A project supported by the STFC Hartree Centre Discovery Accelerator accurately predicts patient response to treatments for ulcerative colitis and Crohn’s disease.
Artificial intelligence may soon assist more than 6 million1 individuals worldwide who suffer from inflammatory bowel disease (IBD) in selecting the optimum medication for their illness. An explainable AI pharmacogenomics methodology we created effectively predicted how patients will respond — favorably or negatively — to an IBD treatment 95% of the time, according to research published in PLOSone.
Chronic inflammatory bowel diseases (IBDs) such as ulcerative colitis and Crohn’s disease are caused by clinical, genetic, and environmental variables such as nutrition and lifestyle. Even though all patients have the same symptoms, there is no one-size-fits-all treatment for IBD that is helpful for everybody. Choosing the optimum therapy for a patient is still a trial-and-error procedure for both the doctor and the patient.
According to researchers at IBM Research in the UK and REPROCELL, a stem cell and fresh tissue research firm, used IBD patient data and explainable AI approaches to study treatment reactions with the help of the STFC Hartree Centre’s Discovery Accelerator. Their objective was to discover the optimum medications for IBD therapies less of a guessing game. The resulting collection of algorithms demonstrated that it was feasible to crack the IBD data black box and comprehend forecast and explain how persons with IBD could react to different medications on the market and under development.
Creating a transparent AI pharmacogenomics process
Researchers required IBD patient and medication data for their AI algorithms to generate reasons for their forecasts. TNF release data from IBD patients’ fresh tissue samples, obtained during preclinical treatment candidate testing, was given by REPROCELL. TNF measures reflect inflammation levels; the more significant the TNF level, the more inflammation — and the poorer the medication reaction.
To “learn” from favorable reactions, our algorithm examined data from patients with reduced TNF levels in the presence or absence of medication.
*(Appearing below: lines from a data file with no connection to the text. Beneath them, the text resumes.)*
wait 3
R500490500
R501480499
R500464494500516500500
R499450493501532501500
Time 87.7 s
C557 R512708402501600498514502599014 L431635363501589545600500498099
It then put the multi-omic, demographic, and pharmacological data from the IBD patients into an “explainable AI pharmacogenomics workflow,” indicating which factors were most important in predicting the efficacy of various IBD medications.
Overcoming the problem of overfitting
Researchers employed two techniques for feature selection before model training to address their data’s “high dimensionality” issue of tens of thousands of genetic characteristics defining a small population of 25 patients.
Firstly, using statistical association analyses, they decreased the dimensionality of their dataset from 33,590 characteristics to around 40 genetic, demographic, and pharmaceutical variables.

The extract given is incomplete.